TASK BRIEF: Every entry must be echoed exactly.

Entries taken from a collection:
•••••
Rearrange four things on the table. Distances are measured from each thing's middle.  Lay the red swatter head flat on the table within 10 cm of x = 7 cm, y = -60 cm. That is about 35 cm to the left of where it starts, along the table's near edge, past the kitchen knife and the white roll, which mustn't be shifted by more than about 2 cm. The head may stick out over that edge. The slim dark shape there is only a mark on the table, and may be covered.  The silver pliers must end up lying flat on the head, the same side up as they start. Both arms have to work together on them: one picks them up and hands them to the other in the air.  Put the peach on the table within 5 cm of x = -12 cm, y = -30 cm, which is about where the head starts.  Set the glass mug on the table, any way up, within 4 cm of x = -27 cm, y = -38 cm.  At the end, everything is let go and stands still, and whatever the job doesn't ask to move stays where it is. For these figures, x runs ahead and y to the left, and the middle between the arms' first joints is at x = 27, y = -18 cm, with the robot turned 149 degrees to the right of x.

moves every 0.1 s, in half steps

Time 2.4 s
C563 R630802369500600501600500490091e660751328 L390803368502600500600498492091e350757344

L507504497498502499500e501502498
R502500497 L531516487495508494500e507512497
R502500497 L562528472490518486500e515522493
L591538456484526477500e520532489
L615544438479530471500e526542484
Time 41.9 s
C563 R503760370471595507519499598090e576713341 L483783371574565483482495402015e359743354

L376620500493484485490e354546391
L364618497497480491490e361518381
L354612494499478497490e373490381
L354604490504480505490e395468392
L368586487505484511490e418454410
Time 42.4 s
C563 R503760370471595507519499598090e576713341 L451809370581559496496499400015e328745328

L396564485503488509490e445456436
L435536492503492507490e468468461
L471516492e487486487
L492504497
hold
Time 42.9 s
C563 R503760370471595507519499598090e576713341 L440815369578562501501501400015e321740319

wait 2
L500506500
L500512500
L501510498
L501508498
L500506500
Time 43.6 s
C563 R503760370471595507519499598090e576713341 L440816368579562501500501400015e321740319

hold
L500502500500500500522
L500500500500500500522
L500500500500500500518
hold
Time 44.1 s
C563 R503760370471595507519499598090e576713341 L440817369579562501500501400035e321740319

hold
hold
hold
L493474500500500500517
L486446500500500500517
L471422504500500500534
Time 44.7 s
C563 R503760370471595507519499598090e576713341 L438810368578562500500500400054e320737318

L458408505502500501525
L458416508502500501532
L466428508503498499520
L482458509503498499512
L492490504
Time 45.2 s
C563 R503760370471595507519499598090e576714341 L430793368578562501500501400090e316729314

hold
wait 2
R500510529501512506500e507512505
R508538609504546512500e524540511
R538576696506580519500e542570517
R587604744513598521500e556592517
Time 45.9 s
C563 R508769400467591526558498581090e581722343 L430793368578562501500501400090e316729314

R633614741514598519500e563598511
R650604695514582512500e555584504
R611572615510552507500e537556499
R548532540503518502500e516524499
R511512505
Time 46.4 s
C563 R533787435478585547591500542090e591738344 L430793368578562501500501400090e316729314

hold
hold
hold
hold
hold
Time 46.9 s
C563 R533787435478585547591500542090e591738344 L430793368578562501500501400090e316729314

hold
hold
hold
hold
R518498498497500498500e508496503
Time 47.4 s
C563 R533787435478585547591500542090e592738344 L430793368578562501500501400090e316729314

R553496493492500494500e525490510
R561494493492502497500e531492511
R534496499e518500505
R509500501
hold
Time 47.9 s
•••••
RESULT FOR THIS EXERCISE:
Rearrange four things on the table. Distances are measured from each thing's middle.  Lay the red swatter head flat on the table within 10 cm of x = 7 cm, y = -60 cm. That is about 35 cm to the left of where it starts, along the table's near edge, past the kitchen knife and the white roll, which mustn't be shifted by more than about 2 cm. The head may stick out over that edge. The slim dark shape there is only a mark on the table, and may be covered.  The silver pliers must end up lying flat on the head, the same side up as they start. Both arms have to work together on them: one picks them up and hands them to the other in the air.  Put the peach on the table within 5 cm of x = -12 cm, y = -30 cm, which is about where the head starts.  Set the glass mug on the table, any way up, within 4 cm of x = -27 cm, y = -38 cm.  At the end, everything is let go and stands still, and whatever the job doesn't ask to move stays where it is. For these figures, x runs ahead and y to the left, and the middle between the arms' first joints is at x = 27, y = -18 cm, with the robot turned 149 degrees to the right of x.

moves every 0.1 s, in half steps

Time 2.4 s
C563 R630802369500600501600500490091e660751328 L390803368502600500600498492091e350757344

L507504497498502499500e501502498
R502500497 L531516487495508494500e507512497
R502500497 L562528472490518486500e515522493
L591538456484526477500e520532489
L615544438479530471500e526542484
Time 41.9 s
C563 R503760370471595507519499598090e576713341 L483783371574565483482495402015e359743354

L376620500493484485490e354546391
L364618497497480491490e361518381
L354612494499478497490e373490381
L354604490504480505490e395468392
L368586487505484511490e418454410
Time 42.4 s
C563 R503760370471595507519499598090e576713341 L451809370581559496496499400015e328745328

L396564485503488509490e445456436
L435536492503492507490e468468461
L471516492e487486487
L492504497
hold
Time 42.9 s
C563 R503760370471595507519499598090e576713341 L440815369578562501501501400015e321740319

wait 2
L500506500
L500512500
L501510498
L501508498
L500506500
Time 43.6 s
C563 R503760370471595507519499598090e576713341 L440816368579562501500501400015e321740319

hold
L500502500500500500522
L500500500500500500522
L500500500500500500518
hold
Time 44.1 s
C563 R503760370471595507519499598090e576713341 L440817369579562501500501400035e321740319

hold
hold
hold
L493474500500500500517
L486446500500500500517
L471422504500500500534
Time 44.7 s
C563 R503760370471595507519499598090e576713341 L438810368578562500500500400054e320737318

L458408505502500501525
L458416508502500501532
L466428508503498499520
L482458509503498499512
L492490504
Time 45.2 s
C563 R503760370471595507519499598090e576714341 L430793368578562501500501400090e316729314

hold
wait 2
R500510529501512506500e507512505
R508538609504546512500e524540511
R538576696506580519500e542570517
R587604744513598521500e556592517
Time 45.9 s
C563 R508769400467591526558498581090e581722343 L430793368578562501500501400090e316729314

R633614741514598519500e563598511
R650604695514582512500e555584504
R611572615510552507500e537556499
R548532540503518502500e516524499
R511512505
Time 46.4 s
C563 R533787435478585547591500542090e591738344 L430793368578562501500501400090e316729314

hold
hold
hold
hold
hold
Time 46.9 s
C563 R533787435478585547591500542090e591738344 L430793368578562501500501400090e316729314

hold
hold
hold
hold
R518498498497500498500e508496503
Time 47.4 s
C563 R533787435478585547591500542090e592738344 L430793368578562501500501400090e316729314

R553496493492500494500e525490510
R561494493492502497500e531492511
R534496499e518500505
R509500501
hold
Time 47.9 s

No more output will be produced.